Table 1 shows the correlations of the instrumental SASMI (calculated over 1948–1996) with the reconstructed SASM, the dust and chloride concentrations in the Dasuopu ice core1, the composite δ18O speleothem records from Jhumar and Wah Shikar caves8 and two tree-ring chronologies, one from Mae Hong Son (MHS)12 and one from Bidoup Nui Ba National Park (BDNP)11. All of these records have been published stating that they portray some aspects of the Asian monsoon. Table 2 shows the correlation between the AIMRI20 and these same records through the period AD 1871–1996. Only two records, our reconstructed SASMI and the composite speleothem records show significant correlations with the instrumental SASMI and the AIMRI at the 99% confidence level. The correlation of instrumental SASMI and the composite speleothem record is weaker than that of the reconstructed SASMI. Interestingly, the correlation between the reconstructed SASMI and the inverse of the composite speleothem record over the last millennium is 0.23 (n = 1105; p < 0.01), indicating that our reconstructed SASMI retains the leading modes of the SASM signal during the last millennium, similar to that expressed by the speleothem δ18O record.

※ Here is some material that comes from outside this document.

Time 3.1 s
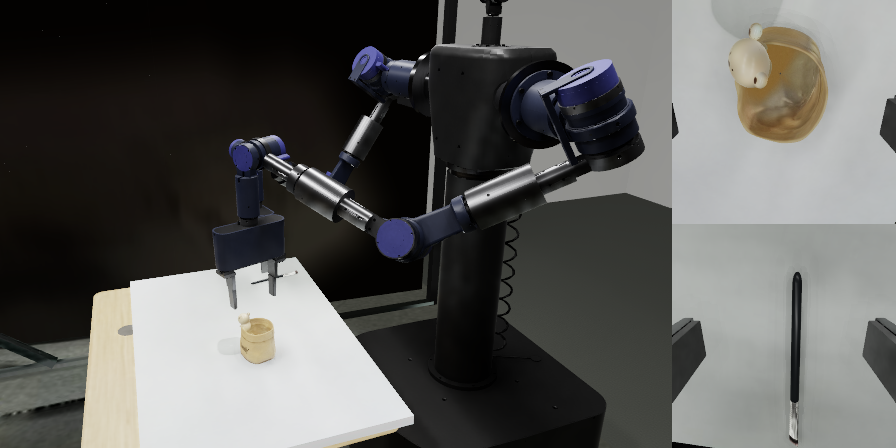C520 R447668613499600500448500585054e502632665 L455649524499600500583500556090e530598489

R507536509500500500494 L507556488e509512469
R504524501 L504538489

It should be noted that all other proxy records we have considered do not portray SASM variation well at the annual scale.

Table 1 Correlation coefficients between the instrumental South Asian summer monsoon index (SASMI) and the reconstructed SASMI, the dust and chloride concentration ice core record, the δ18O speleothem record and two tree-ring chronologies, for the period AD 1948–1996 (n = 49)
Table 2 Correlations between the all-India monsoon rainfall index (AIMRI) and the reconstructed South Asian summer monsoon index (SASMI), the dust and chloride concentration ice core records, the δ18O speleothem records and two tree-ring chronologies, for the period AD 1871–1996 (n = 126)

Most definitions place the Little Ice Age (LIA) at AD 1400–1900 and the Medieval Climate Anomaly (MCA) at AD 900–140021,22 but there are inconsistencies in timing at regional scales. Northern hemisphere temperature reconstructions indicate that the coolest period at the hemispheric scale occurred during AD 1450–1850 and the warmest period during AD 950–125023. In Asia, summer temperature reconstructions using 229 tree-ring chronologies indicate that the MCA prevailed in the period AD 850–1050 and the LIA through AD 1350–188024. Annual temperature reconstructions for China based on 415 multi-proxy records pinpoint the MCA to AD 1030–1280 and the LIA to AD 1400–170025, which is consistent across the different types of proxy records. It is noted that the time span of the LIA implied by the summer temperature reconstruction overlaps that inferred from the annual temperature reconstruction. The MCA (AD 1030–1280) in China was validated by other reconstructions26,27. Thus, we consider that in Asia the MCA occurred during AD 1030–1280 and the LIA during AD 1400–1700.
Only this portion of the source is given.